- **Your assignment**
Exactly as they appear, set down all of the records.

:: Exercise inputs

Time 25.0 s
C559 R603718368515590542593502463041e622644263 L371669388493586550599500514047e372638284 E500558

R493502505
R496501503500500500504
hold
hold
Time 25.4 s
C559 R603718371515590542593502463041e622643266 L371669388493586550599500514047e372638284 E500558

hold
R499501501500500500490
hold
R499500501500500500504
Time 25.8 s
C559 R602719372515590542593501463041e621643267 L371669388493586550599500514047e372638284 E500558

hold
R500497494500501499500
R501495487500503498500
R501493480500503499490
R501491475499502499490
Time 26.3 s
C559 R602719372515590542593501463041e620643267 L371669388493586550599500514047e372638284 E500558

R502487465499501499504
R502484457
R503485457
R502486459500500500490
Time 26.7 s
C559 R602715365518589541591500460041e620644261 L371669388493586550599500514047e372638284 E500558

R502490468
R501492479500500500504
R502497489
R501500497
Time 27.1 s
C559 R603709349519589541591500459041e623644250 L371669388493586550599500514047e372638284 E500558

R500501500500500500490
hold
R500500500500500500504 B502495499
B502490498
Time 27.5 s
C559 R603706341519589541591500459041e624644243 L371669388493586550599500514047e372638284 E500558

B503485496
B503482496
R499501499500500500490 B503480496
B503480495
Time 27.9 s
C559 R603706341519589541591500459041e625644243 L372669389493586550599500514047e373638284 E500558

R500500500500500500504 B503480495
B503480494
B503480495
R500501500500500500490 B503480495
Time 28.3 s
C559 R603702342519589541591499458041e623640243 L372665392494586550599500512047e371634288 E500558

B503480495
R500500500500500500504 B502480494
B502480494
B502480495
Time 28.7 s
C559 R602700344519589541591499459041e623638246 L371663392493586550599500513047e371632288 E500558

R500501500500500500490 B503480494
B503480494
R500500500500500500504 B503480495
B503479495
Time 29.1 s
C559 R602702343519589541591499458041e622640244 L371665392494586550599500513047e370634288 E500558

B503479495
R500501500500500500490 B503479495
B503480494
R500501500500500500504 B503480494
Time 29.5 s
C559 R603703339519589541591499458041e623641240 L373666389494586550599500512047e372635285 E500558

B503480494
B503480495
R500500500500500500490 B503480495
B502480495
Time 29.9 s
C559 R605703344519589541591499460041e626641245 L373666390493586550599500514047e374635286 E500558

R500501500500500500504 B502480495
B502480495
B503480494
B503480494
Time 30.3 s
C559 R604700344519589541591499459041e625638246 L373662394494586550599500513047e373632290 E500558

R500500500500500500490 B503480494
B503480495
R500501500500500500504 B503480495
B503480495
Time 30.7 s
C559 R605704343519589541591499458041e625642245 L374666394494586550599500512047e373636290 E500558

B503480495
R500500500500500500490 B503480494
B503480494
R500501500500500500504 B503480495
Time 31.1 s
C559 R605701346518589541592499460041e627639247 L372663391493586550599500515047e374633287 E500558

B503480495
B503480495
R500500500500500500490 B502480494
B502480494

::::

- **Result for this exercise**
Time 25.0 s
C559 R603718368515590542593502463041e622644263 L371669388493586550599500514047e372638284 E500558

R493502505
R496501503500500500504
hold
hold
Time 25.4 s
C559 R603718371515590542593502463041e622643266 L371669388493586550599500514047e372638284 E500558

hold
R499501501500500500490
hold
R499500501500500500504
Time 25.8 s
C559 R602719372515590542593501463041e621643267 L371669388493586550599500514047e372638284 E500558

hold
R500497494500501499500
R501495487500503498500
R501493480500503499490
R501491475499502499490
Time 26.3 s
C559 R602719372515590542593501463041e620643267 L371669388493586550599500514047e372638284 E500558

R502487465499501499504
R502484457
R503485457
R502486459500500500490
Time 26.7 s
C559 R602715365518589541591500460041e620644261 L371669388493586550599500514047e372638284 E500558

R502490468
R501492479500500500504
R502497489
R501500497
Time 27.1 s
C559 R603709349519589541591500459041e623644250 L371669388493586550599500514047e372638284 E500558

R500501500500500500490
hold
R500500500500500500504 B502495499
B502490498
Time 27.5 s
C559 R603706341519589541591500459041e624644243 L371669388493586550599500514047e372638284 E500558

B503485496
B503482496
R499501499500500500490 B503480496
B503480495
Time 27.9 s
C559 R603706341519589541591500459041e625644243 L372669389493586550599500514047e373638284 E500558

R500500500500500500504 B503480495
B503480494
B503480495
R500501500500500500490 B503480495
Time 28.3 s
C559 R603702342519589541591499458041e623640243 L372665392494586550599500512047e371634288 E500558

B503480495
R500500500500500500504 B502480494
B502480494
B502480495
Time 28.7 s
C559 R602700344519589541591499459041e623638246 L371663392493586550599500513047e371632288 E500558

R500501500500500500490 B503480494
B503480494
R500500500500500500504 B503480495
B503479495
Time 29.1 s
C559 R602702343519589541591499458041e622640244 L371665392494586550599500513047e370634288 E500558

B503479495
R500501500500500500490 B503479495
B503480494
R500501500500500500504 B503480494
Time 29.5 s
C559 R603703339519589541591499458041e623641240 L373666389494586550599500512047e372635285 E500558

B503480494
B503480495
R500500500500500500490 B503480495
B502480495
Time 29.9 s
C559 R605703344519589541591499460041e626641245 L373666390493586550599500514047e374635286 E500558

R500501500500500500504 B502480495
B502480495
B503480494
B503480494
Time 30.3 s
C559 R604700344519589541591499459041e625638246 L373662394494586550599500513047e373632290 E500558

R500500500500500500490 B503480494
B503480495
R500501500500500500504 B503480495
B503480495
Time 30.7 s
C559 R605704343519589541591499458041e625642245 L374666394494586550599500512047e373636290 E500558

B503480495
R500500500500500500490 B503480494
B503480494
R500501500500500500504 B503480495
Time 31.1 s
C559 R605701346518589541592499460041e627639247 L372663391493586550599500515047e374633287 E500558

B503480495
B503480495
R500500500500500500490 B502480494
B502480494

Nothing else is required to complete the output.